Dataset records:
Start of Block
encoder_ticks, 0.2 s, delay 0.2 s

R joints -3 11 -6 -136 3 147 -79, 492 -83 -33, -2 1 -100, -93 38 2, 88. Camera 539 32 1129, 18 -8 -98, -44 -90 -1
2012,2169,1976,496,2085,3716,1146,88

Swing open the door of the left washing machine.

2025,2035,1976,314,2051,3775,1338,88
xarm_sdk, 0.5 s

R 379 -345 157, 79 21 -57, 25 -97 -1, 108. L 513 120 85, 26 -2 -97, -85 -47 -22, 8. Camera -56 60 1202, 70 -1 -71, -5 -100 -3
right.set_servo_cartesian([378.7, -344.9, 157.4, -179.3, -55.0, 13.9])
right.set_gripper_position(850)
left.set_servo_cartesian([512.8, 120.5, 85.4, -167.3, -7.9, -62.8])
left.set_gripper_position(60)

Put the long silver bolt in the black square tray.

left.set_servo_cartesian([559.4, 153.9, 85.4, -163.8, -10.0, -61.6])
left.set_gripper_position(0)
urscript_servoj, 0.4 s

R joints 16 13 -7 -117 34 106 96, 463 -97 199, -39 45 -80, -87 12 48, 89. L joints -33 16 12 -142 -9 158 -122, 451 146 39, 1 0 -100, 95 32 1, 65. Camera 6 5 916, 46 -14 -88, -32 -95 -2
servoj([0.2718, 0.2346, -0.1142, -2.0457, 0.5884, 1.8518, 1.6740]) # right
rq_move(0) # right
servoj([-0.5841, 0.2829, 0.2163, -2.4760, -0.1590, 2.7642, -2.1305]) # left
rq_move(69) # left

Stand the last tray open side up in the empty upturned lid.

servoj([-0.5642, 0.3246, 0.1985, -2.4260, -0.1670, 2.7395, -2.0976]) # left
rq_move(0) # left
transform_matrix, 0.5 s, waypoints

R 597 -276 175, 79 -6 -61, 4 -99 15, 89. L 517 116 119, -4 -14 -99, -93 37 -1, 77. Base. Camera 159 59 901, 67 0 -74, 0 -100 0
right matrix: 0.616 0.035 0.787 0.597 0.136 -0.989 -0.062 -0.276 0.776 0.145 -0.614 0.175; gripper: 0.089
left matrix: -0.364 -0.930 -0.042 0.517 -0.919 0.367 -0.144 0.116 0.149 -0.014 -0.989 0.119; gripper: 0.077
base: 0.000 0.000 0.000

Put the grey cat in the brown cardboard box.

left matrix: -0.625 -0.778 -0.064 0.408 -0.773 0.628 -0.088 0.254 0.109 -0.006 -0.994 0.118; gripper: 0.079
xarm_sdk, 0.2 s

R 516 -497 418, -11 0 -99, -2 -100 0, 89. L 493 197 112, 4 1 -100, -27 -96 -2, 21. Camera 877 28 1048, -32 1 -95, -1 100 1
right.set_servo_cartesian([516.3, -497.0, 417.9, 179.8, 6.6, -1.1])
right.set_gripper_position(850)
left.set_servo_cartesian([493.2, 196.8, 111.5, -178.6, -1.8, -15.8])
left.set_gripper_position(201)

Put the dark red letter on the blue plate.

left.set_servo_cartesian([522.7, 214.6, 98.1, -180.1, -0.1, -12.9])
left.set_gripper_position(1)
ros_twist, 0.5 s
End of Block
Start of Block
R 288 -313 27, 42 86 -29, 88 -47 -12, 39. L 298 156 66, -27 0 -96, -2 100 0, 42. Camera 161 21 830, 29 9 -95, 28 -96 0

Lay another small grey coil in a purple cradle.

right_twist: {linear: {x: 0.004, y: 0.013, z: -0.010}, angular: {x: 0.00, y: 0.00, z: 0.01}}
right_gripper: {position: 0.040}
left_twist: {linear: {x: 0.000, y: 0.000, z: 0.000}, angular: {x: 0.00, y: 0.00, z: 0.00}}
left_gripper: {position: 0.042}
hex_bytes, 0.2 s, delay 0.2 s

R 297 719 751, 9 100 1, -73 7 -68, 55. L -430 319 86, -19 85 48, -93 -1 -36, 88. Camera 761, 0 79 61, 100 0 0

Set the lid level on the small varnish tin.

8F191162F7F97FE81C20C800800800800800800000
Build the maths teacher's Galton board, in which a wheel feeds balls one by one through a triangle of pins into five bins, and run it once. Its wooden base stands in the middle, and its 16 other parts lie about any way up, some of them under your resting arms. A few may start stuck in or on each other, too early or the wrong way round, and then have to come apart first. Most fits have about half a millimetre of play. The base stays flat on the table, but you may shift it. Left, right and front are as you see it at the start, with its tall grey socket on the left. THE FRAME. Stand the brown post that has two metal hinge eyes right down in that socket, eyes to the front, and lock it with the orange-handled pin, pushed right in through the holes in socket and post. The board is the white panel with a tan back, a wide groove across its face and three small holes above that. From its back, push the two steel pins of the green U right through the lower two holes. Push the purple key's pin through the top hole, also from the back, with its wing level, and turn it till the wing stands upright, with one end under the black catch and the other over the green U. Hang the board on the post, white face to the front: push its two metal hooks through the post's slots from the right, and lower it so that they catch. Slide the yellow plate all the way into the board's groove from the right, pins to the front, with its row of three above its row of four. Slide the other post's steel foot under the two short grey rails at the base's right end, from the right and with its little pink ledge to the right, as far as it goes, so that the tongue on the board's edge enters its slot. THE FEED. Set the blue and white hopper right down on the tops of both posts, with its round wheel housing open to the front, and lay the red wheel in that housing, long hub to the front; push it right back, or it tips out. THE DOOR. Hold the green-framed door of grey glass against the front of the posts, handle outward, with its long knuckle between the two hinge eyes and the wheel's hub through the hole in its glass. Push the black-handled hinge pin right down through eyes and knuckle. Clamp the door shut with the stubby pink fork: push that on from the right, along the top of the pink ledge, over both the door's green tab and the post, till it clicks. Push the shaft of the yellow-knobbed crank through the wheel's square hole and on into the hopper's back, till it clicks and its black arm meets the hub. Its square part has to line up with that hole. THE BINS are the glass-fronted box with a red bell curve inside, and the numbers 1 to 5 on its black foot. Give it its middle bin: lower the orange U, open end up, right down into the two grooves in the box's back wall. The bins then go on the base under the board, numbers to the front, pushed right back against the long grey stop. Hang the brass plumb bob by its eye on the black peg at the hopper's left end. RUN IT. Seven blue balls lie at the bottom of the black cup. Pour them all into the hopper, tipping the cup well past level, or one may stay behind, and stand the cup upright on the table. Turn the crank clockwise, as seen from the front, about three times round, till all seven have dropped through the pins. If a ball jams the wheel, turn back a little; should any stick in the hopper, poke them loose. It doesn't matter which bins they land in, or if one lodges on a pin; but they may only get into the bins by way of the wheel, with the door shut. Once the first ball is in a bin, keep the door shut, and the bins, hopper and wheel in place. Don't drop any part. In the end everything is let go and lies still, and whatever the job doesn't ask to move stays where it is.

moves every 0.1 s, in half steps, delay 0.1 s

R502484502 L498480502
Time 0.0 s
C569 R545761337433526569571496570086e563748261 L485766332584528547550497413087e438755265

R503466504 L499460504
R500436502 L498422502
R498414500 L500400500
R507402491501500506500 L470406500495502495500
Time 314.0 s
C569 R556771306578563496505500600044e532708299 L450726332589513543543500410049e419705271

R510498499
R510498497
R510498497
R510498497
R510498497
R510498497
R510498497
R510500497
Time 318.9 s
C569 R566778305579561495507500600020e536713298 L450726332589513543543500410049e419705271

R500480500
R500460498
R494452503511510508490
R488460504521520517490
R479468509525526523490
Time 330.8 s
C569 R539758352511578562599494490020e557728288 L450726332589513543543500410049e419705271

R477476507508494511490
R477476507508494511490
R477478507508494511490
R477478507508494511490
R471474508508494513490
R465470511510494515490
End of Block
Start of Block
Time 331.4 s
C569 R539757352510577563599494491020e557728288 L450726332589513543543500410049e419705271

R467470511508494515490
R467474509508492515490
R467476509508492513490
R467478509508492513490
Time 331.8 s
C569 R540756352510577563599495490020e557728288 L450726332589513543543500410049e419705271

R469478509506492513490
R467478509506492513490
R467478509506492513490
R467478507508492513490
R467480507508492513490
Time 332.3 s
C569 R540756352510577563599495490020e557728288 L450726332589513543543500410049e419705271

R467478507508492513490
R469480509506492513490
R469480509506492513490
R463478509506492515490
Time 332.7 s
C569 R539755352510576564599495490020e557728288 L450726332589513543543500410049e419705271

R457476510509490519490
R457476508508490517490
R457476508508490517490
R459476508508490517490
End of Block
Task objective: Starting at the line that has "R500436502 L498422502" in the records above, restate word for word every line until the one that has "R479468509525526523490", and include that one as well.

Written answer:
R500436502 L498422502
R498414500 L500400500
R507402491501500506500 L470406500495502495500
Time 314.0 s
C569 R556771306578563496505500600044e532708299 L450726332589513543543500410049e419705271

R510498499
R510498497
R510498497
R510498497
R510498497
R510498497
R510498497
R510500497
Time 318.9 s
C569 R566778305579561495507500600020e536713298 L450726332589513543543500410049e419705271

R500480500
R500460498
R494452503511510508490
R488460504521520517490
R479468509525526523490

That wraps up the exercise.